Haberland: Pauline


Christoph Hamann: 
Der romantische Tod auf der Barrikade.
Zu Benno Haberlands Novelle »Pauline«.


Am Vorabend ihrer Hochzeit mit dem Maler Franz beobachtet Pauline, die Tochter eines schon verstorbenen Leutnants, aus dem Landhaus an den Elbe, wo sie mit ihrer Mutter lebte, eine Menschenmenge, die nach Dresden strebte. Dort war die Revolution ausgebrochen an der sich, so ihre Ahnung, ihr Franz, seit jeher ein Freigeist, beteiligt war. Pauline schließt sich dem Zug an und findet ihren „geliebten Franz“, einen „Jüngling mit rabenschwarzen Lockenhaupt“, auf den Barrikaden kämpfend in dem Moment, als er tödlich vom Gegner getroffen stirbt. Statt mit ihr „hat er sich mit dem Tode vermählt“.

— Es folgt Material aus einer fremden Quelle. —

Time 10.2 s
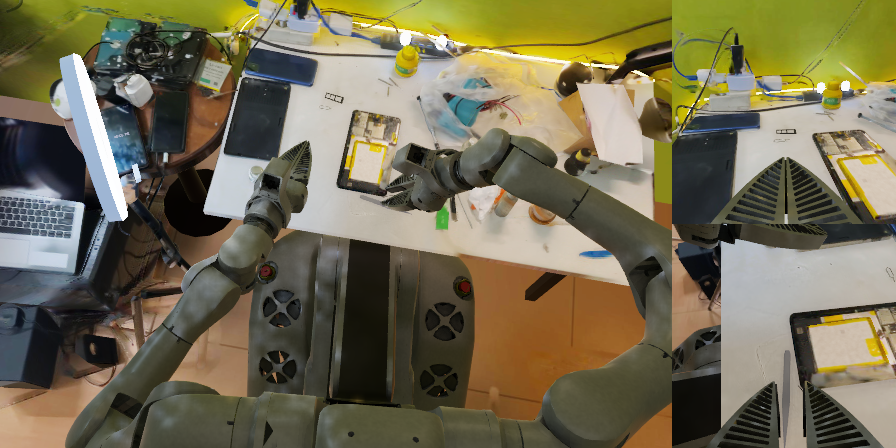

Verzweifelt über den Tod ihres Geliebten kämpft sie unerschrocken an seiner Stelle, „man fühlt“ auf der Barrikade eine „heilige Scheu vor dem kühnen Weibe.“ Sie verhindert auch die Bergung des Leichnams ihres Franz und „will mit ihm begraben sein“. In einem angreifenden Offizier erkennt Pauline ihren Bruder und erschießt ihn und wird unmittelbar darauf selbst von drei Kugeln getötet. Der Angriff der Soldaten wird zurückgeschlagen. Die Kämpfer bekränzen die „heiligen Leichen mit grünen Zweigen und legten sie zur Ruhe“:

Vertiefung: literarisches Motiv  der romantische Tod

Wie zwei Jahre später Ludwig Köhler (Ludwig Köhler: Tochter der Barrikaden) verarbeitet Haberland die historisch verbürgte Geschichte des Dienstmädchens Pauline Wunderlich. Er entpolitisiert und romantisiert die Handlung jedoch und macht aus dem Barrikadenkampf eine Familien- und Liebestragödie. Pauline folgt dem Geliebten nicht an den Altar, sondern in der Tod und ist mit ihm vereint im Grab. Sie gibt aus Verzweiflung ihr Leben für die Ideen und den Tod das Mannes hin. Dieses romantische Motiv wurde in der zeitgenössischen Presseberichterstattung häufig aufgegriffen, um dem Barrikadenkampf, so ein Bericht von 1849, den Anstrich von Romantik zu geben. Die historische Frauenforschung erkennt in diesem Motiv eine dezidiert männliche Wahrnehmung und Interpretation des historische Ereignisses. Die Frau folge dem Mann bedingungslos, wohin auch immer. Wie die Unterlagen des Strafprozesses gegen Pauline Wunderlich zeigen, war aber Rache für den Tod des Geliebten tatsächlich ein Motiv für sie. Anders als die Novelle es darstellt, suchte Pauline Wunderlich aber nicht den Tod, sondern floh nach der Niederlage. 


H.B[enno] Haberland, Pauline. Eine Novelle, in: Frauen-Zeitung, Nr. 7, 2.6.1849.
Christoph Hamann: Geschlechterbilder. Frauen auf den Barrikaden 1848/49 – historische Fakten und politische Rezeption, in: Jahrbuch der Hambach-Gesellschaft, 31 (2024), S. 147-174.